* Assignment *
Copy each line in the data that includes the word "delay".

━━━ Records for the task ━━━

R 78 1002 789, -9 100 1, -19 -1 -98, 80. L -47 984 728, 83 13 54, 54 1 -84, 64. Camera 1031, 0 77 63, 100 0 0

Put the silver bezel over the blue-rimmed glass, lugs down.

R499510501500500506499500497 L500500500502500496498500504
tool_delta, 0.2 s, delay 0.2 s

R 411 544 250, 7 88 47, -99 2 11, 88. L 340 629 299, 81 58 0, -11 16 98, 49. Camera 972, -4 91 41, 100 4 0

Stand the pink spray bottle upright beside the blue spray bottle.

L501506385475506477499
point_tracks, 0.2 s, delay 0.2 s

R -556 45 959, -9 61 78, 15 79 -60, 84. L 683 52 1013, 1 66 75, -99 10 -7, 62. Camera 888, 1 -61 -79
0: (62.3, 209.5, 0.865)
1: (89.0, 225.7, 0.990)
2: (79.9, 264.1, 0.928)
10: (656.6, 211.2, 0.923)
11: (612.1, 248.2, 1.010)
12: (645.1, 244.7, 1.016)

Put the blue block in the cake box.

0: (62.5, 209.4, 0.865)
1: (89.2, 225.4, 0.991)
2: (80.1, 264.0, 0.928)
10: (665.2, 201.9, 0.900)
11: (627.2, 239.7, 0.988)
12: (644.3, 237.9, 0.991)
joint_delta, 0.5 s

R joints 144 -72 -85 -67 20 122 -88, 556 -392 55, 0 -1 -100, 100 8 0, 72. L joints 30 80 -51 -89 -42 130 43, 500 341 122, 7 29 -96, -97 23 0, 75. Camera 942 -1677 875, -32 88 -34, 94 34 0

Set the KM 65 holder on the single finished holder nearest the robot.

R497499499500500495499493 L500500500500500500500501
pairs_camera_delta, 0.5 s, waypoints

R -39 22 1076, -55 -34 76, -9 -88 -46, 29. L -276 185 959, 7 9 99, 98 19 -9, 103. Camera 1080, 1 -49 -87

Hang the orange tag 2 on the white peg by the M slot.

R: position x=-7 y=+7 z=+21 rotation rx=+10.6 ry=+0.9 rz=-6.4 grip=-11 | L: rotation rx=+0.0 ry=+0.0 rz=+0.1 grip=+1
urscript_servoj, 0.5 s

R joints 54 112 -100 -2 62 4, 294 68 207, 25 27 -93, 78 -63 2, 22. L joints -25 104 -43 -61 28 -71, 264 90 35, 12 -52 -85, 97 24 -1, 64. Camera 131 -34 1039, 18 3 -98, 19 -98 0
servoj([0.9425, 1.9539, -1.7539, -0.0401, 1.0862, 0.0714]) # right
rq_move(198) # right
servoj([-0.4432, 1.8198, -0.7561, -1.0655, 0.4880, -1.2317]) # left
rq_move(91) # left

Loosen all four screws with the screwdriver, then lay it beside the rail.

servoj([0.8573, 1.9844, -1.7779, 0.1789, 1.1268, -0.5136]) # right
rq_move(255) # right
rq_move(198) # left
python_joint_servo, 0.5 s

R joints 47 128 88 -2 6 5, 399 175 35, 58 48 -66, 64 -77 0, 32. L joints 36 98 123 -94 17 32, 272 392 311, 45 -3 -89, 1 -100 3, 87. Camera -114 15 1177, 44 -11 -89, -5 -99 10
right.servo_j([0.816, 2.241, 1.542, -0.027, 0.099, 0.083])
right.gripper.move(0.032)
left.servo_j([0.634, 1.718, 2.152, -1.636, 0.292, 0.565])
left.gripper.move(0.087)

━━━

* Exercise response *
tool_delta, 0.2 s, delay 0.2 s
point_tracks, 0.2 s, delay 0.2 s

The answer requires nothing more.